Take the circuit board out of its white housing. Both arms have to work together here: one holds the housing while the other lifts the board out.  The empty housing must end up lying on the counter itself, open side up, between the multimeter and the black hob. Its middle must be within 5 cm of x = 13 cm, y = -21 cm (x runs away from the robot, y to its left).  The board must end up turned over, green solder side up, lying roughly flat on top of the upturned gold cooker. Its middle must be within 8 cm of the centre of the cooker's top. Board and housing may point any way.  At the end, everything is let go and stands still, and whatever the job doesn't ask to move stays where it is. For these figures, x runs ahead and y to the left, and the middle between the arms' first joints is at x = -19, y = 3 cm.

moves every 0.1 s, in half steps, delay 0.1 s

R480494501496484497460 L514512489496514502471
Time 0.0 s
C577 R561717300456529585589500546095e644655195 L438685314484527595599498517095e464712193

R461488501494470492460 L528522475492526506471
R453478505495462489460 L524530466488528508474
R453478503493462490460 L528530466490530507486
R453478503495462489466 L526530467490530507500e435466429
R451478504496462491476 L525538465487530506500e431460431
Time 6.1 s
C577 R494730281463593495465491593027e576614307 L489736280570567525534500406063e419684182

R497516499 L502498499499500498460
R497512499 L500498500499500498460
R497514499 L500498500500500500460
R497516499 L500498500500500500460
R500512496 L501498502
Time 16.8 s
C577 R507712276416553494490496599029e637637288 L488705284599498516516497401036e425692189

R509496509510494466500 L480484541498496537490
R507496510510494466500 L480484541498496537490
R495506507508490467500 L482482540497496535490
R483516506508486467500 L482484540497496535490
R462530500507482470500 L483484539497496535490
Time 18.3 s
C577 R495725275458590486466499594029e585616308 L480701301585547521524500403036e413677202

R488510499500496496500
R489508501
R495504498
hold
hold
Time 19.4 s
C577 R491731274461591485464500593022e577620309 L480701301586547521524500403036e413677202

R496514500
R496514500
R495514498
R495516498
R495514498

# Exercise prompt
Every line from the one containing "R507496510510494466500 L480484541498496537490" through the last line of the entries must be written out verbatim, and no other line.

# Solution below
R507496510510494466500 L480484541498496537490
R495506507508490467500 L482482540497496535490
R483516506508486467500 L482484540497496535490
R462530500507482470500 L483484539497496535490
Time 18.3 s
C577 R495725275458590486466499594029e585616308 L480701301585547521524500403036e413677202

R488510499500496496500
R489508501
R495504498
hold
hold
Time 19.4 s
C577 R491731274461591485464500593022e577620309 L480701301586547521524500403036e413677202

R496514500
R496514500
R495514498
R495516498
R495514498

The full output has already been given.